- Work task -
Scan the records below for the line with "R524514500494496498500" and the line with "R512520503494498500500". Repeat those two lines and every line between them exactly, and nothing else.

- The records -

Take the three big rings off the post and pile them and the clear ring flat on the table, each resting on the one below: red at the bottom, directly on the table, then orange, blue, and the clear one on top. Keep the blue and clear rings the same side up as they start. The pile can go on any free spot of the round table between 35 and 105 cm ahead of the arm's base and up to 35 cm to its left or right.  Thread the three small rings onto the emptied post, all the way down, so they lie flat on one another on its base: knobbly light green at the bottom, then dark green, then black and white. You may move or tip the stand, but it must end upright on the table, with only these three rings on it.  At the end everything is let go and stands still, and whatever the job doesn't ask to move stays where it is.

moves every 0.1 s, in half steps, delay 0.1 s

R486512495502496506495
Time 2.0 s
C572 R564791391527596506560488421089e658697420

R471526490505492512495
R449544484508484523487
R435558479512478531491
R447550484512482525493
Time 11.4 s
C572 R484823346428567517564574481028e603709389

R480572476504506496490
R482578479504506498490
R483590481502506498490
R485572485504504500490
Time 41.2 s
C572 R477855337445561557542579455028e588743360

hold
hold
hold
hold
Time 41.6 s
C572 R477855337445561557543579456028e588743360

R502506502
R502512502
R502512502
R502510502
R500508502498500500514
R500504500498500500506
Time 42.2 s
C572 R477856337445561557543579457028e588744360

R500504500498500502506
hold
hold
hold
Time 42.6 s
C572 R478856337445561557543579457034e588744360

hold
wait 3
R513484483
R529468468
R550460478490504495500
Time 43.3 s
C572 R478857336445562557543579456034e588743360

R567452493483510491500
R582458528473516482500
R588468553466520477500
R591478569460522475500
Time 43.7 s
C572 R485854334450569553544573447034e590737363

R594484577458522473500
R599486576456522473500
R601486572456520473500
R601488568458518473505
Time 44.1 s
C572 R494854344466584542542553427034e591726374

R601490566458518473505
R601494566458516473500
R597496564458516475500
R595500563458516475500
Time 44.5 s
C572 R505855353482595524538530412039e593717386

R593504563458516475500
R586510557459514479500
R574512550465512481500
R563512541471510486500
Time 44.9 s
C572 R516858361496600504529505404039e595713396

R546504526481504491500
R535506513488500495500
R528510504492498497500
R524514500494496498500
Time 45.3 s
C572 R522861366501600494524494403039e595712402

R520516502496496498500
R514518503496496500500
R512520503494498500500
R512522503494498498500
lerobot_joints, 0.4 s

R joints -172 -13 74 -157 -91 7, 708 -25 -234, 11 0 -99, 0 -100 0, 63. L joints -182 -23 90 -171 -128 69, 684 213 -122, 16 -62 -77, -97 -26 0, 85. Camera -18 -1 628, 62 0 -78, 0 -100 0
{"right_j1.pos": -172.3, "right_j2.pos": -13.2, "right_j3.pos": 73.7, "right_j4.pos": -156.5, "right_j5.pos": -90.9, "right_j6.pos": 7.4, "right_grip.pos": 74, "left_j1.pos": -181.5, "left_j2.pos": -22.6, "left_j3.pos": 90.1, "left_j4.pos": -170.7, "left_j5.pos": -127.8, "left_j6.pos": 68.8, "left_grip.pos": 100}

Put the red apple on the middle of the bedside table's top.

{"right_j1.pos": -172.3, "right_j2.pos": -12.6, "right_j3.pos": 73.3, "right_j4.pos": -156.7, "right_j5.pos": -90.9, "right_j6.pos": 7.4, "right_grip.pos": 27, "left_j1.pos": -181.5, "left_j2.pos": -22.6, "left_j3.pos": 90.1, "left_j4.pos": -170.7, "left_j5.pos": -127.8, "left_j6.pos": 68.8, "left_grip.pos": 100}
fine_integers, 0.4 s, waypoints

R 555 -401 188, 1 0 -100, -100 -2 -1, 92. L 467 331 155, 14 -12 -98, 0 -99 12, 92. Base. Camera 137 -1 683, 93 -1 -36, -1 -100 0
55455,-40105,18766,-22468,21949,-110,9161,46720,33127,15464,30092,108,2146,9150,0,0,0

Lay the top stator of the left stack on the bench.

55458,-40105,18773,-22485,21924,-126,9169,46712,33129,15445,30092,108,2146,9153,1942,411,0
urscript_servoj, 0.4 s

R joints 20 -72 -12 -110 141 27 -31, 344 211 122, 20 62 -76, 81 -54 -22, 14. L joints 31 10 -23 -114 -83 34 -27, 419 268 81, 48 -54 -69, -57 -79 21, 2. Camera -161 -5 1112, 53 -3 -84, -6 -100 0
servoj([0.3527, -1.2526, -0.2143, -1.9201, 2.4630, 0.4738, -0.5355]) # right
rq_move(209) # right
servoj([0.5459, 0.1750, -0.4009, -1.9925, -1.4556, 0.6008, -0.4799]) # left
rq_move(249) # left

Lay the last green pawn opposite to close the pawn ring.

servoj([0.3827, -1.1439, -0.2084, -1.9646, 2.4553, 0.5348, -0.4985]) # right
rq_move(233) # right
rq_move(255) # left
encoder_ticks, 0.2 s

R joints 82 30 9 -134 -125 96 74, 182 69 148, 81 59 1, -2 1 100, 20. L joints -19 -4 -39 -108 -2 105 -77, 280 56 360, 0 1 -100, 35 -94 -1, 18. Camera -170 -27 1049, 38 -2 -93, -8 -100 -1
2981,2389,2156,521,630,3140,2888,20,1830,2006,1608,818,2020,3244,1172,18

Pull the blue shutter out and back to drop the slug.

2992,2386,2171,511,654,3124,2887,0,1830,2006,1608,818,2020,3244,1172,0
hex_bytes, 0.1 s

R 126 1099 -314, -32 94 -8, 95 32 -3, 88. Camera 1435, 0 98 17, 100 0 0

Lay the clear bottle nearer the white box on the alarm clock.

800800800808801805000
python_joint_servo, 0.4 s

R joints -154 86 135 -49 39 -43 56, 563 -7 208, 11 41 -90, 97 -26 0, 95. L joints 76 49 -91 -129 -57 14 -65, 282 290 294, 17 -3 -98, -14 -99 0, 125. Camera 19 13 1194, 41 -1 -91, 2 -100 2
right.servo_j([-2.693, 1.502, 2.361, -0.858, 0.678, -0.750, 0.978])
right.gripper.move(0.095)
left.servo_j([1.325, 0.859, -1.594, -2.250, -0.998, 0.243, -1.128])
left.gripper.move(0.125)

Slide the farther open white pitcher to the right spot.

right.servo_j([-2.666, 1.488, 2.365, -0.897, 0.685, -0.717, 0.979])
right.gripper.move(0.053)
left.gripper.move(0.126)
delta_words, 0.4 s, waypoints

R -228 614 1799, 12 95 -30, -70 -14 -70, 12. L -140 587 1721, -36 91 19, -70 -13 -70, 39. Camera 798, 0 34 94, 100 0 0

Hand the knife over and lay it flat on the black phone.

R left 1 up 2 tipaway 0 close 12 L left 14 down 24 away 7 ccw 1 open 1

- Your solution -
R524514500494496498500
Time 45.3 s
C572 R522861366501600494524494403039e595712402

R520516502496496498500
R514518503496496500500
R512520503494498500500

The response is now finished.